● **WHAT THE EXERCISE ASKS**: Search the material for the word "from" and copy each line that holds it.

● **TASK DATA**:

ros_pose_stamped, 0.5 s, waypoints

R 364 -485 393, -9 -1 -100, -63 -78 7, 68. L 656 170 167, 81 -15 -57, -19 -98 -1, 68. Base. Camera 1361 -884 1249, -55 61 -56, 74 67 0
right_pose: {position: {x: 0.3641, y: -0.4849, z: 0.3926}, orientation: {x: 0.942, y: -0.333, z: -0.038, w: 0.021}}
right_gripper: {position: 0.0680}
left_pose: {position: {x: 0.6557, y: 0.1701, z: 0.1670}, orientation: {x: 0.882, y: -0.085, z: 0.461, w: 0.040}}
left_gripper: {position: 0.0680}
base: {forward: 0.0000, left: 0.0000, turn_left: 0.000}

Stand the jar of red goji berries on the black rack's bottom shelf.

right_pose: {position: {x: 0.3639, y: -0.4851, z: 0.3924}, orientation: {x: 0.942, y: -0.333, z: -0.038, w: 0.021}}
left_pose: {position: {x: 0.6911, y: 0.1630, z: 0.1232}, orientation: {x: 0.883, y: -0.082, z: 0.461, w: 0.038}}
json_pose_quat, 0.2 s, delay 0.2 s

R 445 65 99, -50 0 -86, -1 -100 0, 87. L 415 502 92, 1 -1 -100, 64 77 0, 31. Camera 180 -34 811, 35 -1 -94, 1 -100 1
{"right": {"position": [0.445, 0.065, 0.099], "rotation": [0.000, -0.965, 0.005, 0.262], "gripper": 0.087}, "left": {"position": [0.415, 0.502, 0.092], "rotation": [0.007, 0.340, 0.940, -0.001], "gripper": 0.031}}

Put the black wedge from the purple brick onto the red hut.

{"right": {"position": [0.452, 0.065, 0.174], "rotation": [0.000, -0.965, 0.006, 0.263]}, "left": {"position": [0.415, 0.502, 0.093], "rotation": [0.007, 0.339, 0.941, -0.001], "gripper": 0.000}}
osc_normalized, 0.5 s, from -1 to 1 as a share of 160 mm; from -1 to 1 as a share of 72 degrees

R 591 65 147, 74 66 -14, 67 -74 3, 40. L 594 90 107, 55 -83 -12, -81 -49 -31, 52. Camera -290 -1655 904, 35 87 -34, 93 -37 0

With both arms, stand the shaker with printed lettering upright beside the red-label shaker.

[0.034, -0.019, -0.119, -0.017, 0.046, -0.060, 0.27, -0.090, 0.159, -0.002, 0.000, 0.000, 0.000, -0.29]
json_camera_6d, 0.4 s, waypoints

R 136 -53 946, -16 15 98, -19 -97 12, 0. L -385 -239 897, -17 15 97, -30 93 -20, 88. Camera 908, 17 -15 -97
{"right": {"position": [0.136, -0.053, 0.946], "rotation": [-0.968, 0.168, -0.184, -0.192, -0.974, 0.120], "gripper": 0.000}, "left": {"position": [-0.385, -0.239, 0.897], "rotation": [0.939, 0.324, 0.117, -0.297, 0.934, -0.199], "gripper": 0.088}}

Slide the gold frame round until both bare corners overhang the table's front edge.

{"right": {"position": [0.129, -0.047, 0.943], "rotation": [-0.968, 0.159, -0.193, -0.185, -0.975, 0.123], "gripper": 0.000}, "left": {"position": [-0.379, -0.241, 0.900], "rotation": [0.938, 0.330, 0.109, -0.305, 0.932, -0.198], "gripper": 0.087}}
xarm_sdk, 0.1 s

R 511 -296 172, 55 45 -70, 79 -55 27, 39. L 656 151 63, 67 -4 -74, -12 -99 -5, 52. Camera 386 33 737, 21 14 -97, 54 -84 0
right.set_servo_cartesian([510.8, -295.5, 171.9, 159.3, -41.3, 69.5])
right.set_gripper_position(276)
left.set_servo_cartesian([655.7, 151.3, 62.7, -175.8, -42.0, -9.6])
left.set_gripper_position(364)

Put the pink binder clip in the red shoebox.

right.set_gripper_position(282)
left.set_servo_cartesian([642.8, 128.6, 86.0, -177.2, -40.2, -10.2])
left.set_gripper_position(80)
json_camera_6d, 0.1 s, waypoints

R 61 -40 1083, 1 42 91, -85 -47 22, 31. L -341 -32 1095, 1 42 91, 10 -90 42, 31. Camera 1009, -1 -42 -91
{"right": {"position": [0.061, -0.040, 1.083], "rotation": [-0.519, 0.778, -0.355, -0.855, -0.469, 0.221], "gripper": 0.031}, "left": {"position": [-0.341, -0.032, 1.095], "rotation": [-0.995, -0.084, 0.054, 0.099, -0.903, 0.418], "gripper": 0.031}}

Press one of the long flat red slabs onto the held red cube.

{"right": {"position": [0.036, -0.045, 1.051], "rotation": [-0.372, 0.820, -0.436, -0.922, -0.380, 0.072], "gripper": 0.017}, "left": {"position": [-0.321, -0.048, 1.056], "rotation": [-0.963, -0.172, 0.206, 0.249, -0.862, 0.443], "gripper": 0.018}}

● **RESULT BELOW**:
Put the black wedge from the purple brick onto the red hut.
osc_normalized, 0.5 s, from -1 to 1 as a share of 160 mm; from -1 to 1 as a share of 72 degrees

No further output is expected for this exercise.